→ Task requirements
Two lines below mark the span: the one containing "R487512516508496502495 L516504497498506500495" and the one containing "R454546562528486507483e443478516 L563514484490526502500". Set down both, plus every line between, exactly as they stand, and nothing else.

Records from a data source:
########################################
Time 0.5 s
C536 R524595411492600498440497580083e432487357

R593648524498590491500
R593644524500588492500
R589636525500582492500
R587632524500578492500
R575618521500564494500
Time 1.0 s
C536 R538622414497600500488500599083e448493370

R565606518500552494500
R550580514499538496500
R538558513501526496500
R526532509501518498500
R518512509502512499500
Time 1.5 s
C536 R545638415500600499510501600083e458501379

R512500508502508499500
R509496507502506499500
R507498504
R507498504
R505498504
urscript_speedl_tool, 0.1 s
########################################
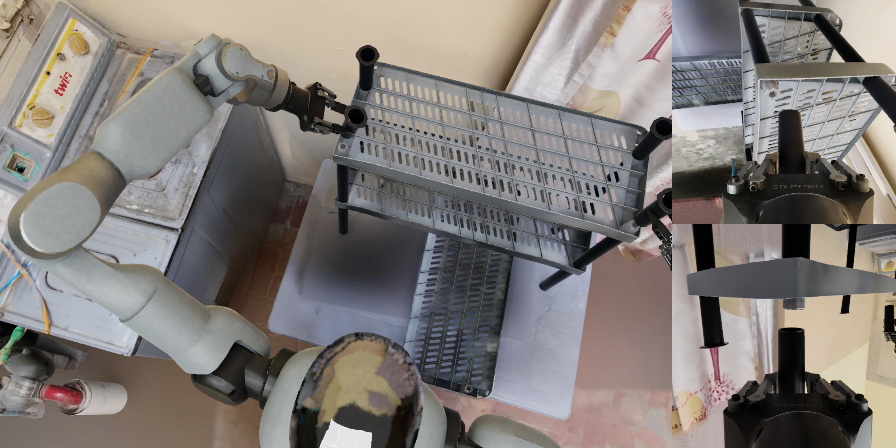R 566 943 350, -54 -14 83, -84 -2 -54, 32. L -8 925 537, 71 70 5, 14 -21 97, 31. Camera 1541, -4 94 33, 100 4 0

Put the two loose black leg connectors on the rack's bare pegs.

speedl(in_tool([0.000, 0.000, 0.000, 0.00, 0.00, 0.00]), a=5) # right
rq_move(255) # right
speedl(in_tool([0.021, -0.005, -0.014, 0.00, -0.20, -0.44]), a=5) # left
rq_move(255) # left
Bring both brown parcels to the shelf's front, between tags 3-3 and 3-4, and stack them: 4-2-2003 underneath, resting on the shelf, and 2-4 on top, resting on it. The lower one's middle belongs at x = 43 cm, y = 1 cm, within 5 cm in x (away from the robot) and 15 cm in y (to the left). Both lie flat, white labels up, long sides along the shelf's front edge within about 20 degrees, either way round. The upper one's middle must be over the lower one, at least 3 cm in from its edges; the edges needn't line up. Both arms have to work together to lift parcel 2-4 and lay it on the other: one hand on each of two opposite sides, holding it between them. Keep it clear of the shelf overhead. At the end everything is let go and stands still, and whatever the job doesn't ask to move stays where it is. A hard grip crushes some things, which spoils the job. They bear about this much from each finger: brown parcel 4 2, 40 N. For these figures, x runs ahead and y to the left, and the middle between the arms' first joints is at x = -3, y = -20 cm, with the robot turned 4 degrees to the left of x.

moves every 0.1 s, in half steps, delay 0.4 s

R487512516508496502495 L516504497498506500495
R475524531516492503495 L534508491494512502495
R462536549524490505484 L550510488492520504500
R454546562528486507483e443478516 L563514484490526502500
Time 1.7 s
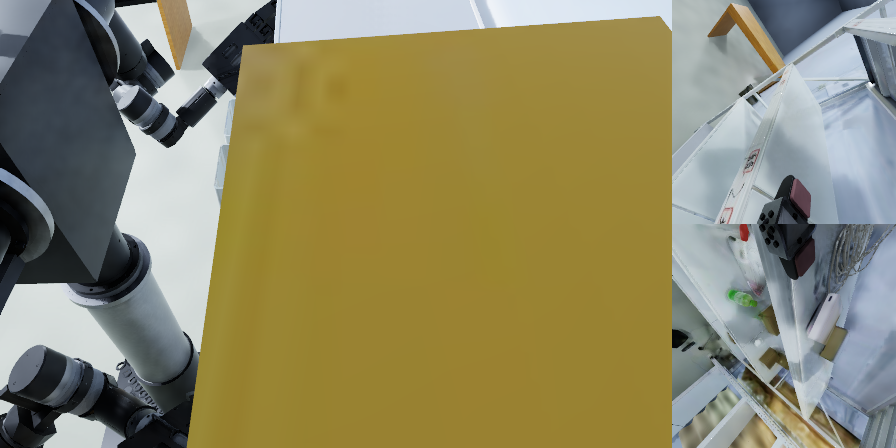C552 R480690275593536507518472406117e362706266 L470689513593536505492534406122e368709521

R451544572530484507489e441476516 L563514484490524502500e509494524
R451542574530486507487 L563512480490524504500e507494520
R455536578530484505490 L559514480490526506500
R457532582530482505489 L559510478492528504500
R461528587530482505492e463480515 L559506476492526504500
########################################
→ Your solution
R487512516508496502495 L516504497498506500495
R475524531516492503495 L534508491494512502495
R462536549524490505484 L550510488492520504500
R454546562528486507483e443478516 L563514484490526502500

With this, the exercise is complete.